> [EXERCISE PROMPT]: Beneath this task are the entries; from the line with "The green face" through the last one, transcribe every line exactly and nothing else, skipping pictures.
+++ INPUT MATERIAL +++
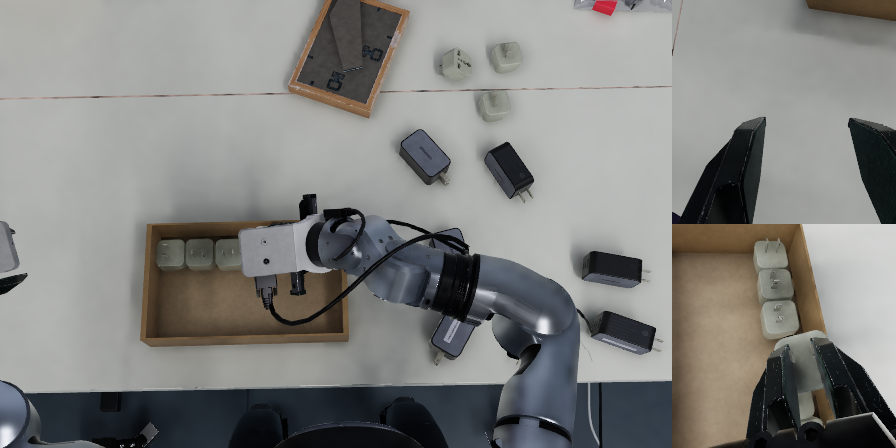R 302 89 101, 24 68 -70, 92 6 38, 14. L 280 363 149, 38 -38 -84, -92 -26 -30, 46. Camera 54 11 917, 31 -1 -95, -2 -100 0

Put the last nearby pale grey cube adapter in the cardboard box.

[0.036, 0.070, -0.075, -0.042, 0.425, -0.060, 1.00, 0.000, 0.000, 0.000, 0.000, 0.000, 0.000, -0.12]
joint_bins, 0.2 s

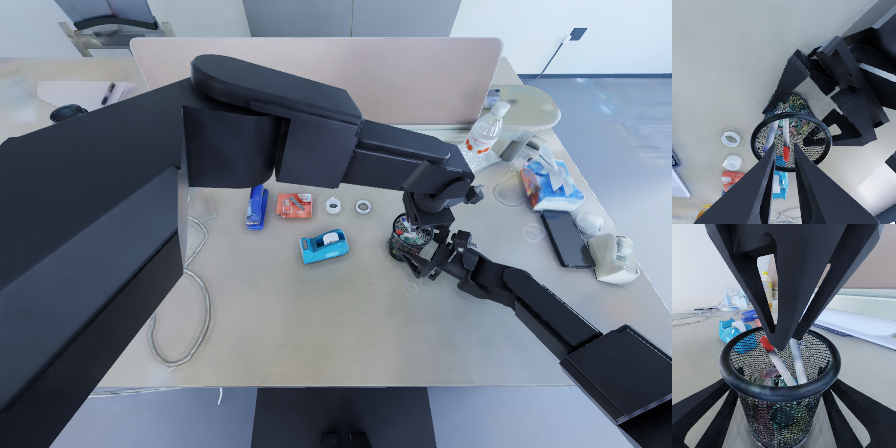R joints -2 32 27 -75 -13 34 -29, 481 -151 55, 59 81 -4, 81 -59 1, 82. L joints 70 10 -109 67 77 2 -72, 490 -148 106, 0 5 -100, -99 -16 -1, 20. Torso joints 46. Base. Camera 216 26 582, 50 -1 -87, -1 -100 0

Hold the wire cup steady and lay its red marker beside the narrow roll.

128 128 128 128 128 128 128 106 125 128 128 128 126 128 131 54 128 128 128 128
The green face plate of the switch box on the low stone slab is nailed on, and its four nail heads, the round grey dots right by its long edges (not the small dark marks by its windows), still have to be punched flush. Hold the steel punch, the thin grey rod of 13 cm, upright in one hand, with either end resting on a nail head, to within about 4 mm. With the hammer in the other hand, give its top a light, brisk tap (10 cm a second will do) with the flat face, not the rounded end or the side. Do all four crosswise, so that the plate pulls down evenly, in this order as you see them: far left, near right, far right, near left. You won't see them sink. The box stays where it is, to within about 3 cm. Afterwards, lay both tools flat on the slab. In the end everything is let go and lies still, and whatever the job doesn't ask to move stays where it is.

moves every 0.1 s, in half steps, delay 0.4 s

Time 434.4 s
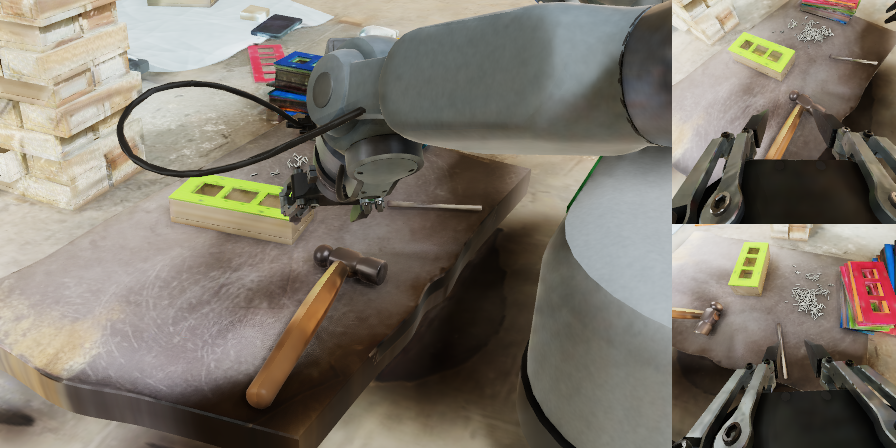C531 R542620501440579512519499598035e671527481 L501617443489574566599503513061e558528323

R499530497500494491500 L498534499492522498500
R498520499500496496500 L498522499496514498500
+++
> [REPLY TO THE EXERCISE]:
The green face plate of the switch box on the low stone slab is nailed on, and its four nail heads, the round grey dots right by its long edges (not the small dark marks by its windows), still have to be punched flush. Hold the steel punch, the thin grey rod of 13 cm, upright in one hand, with either end resting on a nail head, to within about 4 mm. With the hammer in the other hand, give its top a light, brisk tap (10 cm a second will do) with the flat face, not the rounded end or the side. Do all four crosswise, so that the plate pulls down evenly, in this order as you see them: far left, near right, far right, near left. You won't see them sink. The box stays where it is, to within about 3 cm. Afterwards, lay both tools flat on the slab. In the end everything is let go and lies still, and whatever the job doesn't ask to move stays where it is.

moves every 0.1 s, in half steps, delay 0.4 s

Time 434.4 s
C531 R542620501440579512519499598035e671527481 L501617443489574566599503513061e558528323

R499530497500494491500 L498534499492522498500
R498520499500496496500 L498522499496514498500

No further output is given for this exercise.